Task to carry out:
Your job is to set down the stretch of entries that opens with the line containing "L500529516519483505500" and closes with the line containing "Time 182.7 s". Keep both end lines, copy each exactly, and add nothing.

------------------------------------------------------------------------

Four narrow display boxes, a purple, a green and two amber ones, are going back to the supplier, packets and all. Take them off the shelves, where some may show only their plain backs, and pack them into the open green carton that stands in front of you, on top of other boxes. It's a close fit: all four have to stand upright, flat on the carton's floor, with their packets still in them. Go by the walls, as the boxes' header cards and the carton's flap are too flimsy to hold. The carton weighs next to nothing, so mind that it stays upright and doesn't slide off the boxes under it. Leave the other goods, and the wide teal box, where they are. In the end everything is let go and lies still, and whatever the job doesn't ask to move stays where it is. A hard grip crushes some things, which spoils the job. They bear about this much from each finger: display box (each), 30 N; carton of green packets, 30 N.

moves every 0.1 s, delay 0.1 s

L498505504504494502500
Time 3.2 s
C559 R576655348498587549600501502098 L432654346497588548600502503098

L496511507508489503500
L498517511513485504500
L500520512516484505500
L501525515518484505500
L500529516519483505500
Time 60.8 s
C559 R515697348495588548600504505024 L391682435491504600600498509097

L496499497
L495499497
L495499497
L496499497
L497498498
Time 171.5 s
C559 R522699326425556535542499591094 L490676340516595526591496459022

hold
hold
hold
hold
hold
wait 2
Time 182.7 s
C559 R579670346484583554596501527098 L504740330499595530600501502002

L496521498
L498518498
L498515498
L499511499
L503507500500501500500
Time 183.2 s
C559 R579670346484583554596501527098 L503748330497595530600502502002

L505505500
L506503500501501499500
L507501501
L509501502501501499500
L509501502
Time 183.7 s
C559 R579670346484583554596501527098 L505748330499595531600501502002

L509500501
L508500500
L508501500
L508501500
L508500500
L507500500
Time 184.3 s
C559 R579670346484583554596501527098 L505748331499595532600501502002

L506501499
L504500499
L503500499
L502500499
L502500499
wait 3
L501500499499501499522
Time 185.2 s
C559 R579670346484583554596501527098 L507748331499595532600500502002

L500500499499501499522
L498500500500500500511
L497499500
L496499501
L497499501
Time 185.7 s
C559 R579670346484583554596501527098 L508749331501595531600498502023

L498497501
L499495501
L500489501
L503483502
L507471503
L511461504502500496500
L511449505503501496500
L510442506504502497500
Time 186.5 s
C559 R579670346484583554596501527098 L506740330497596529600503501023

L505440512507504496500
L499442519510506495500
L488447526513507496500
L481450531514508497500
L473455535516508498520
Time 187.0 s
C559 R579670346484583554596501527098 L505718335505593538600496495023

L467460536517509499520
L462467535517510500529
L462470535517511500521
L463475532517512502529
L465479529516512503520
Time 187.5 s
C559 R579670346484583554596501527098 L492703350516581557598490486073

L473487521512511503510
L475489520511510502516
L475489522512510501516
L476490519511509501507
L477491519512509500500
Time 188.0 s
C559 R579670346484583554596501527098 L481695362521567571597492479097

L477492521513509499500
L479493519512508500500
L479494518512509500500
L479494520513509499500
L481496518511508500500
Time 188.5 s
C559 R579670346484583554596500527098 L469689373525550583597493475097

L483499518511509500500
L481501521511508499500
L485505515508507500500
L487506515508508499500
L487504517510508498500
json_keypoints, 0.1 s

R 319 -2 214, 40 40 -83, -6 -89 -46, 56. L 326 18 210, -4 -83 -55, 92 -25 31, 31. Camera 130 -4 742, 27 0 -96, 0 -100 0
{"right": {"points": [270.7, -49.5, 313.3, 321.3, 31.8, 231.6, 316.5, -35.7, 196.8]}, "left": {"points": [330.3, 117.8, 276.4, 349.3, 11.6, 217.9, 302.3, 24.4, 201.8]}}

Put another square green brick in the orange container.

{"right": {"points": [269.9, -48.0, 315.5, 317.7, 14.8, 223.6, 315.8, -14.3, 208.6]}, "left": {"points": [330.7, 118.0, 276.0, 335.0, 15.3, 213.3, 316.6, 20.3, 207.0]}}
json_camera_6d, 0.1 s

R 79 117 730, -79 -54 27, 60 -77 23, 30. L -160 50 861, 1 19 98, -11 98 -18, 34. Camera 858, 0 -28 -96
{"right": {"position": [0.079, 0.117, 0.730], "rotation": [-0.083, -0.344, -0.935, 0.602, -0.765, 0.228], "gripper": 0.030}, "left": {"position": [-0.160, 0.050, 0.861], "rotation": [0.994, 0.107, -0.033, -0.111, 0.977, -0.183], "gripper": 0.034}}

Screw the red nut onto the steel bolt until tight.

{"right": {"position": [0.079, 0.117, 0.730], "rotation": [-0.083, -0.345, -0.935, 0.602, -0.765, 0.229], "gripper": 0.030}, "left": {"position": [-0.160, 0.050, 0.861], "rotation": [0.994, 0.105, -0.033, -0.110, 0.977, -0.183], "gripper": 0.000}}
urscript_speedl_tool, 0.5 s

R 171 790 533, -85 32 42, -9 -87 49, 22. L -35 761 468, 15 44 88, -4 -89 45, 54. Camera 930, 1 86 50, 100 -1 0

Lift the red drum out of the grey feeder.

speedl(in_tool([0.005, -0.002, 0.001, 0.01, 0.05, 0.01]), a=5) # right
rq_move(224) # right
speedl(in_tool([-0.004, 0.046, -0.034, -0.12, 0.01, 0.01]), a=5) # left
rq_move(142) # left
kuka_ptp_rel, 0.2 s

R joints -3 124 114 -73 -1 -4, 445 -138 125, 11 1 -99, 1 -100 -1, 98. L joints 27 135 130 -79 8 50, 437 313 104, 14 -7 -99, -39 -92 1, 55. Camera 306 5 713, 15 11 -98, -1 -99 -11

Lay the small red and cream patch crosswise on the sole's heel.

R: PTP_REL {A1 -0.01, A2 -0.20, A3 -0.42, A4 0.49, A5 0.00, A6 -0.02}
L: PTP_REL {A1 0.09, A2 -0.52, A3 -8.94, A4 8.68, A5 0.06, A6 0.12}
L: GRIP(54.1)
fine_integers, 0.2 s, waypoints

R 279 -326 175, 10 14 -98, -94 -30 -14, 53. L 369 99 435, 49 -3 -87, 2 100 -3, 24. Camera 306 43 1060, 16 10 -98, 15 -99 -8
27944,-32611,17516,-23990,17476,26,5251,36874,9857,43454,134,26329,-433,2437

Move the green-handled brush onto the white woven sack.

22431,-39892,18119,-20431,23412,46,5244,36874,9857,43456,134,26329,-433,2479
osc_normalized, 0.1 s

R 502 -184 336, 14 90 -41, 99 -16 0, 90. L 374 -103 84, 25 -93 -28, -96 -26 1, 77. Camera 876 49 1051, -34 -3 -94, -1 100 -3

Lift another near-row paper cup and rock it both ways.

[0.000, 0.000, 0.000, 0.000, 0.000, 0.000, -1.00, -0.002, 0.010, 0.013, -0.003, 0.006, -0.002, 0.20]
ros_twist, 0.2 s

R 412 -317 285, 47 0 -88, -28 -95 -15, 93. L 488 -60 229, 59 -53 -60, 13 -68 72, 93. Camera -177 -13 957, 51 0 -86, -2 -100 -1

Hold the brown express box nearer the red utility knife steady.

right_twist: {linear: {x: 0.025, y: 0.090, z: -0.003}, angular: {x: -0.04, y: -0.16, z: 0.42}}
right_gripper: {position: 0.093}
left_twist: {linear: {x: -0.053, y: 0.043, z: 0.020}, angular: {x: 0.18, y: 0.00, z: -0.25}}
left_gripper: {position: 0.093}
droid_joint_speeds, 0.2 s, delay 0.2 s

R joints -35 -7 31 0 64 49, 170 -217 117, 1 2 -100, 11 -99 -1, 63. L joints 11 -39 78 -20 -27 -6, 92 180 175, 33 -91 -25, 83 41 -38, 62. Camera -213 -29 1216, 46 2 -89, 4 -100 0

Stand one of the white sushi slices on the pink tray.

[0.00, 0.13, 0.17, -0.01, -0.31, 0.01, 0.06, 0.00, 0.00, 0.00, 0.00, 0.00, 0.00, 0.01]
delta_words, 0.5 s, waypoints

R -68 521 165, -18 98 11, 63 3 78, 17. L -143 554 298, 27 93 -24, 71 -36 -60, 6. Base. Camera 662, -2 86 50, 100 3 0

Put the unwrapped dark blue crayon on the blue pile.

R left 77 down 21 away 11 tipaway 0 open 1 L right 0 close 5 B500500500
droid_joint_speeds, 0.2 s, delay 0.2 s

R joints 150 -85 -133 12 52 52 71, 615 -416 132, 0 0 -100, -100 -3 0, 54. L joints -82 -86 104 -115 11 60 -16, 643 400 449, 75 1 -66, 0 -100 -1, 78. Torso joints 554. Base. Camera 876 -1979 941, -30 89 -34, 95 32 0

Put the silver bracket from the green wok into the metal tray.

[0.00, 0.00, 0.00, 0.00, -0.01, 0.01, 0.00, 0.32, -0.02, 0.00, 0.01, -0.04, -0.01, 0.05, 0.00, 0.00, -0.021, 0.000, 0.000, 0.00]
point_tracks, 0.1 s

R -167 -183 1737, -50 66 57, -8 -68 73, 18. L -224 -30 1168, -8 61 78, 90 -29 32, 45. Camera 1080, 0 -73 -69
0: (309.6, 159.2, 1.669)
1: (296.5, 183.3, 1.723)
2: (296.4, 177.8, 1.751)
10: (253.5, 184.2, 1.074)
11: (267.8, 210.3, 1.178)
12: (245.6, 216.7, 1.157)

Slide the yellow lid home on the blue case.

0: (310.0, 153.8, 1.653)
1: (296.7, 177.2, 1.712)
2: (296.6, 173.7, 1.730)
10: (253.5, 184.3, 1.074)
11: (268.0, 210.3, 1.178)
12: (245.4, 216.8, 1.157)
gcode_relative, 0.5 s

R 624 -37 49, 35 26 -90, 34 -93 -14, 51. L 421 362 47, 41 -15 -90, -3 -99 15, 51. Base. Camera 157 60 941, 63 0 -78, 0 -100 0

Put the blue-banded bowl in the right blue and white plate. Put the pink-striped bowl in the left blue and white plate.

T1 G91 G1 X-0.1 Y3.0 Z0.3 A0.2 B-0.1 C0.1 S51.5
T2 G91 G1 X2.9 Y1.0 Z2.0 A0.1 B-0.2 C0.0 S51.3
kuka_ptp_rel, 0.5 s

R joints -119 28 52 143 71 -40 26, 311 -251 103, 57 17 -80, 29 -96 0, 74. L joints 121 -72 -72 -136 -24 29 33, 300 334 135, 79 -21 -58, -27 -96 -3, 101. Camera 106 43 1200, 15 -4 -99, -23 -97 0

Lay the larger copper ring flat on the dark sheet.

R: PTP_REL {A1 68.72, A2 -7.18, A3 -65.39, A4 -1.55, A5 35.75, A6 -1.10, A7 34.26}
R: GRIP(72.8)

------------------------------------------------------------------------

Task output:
L500529516519483505500
Time 60.8 s
C559 R515697348495588548600504505024 L391682435491504600600498509097

L496499497
L495499497
L495499497
L496499497
L497498498
Time 171.5 s
C559 R522699326425556535542499591094 L490676340516595526591496459022

hold
hold
hold
hold
hold
wait 2
Time 182.7 s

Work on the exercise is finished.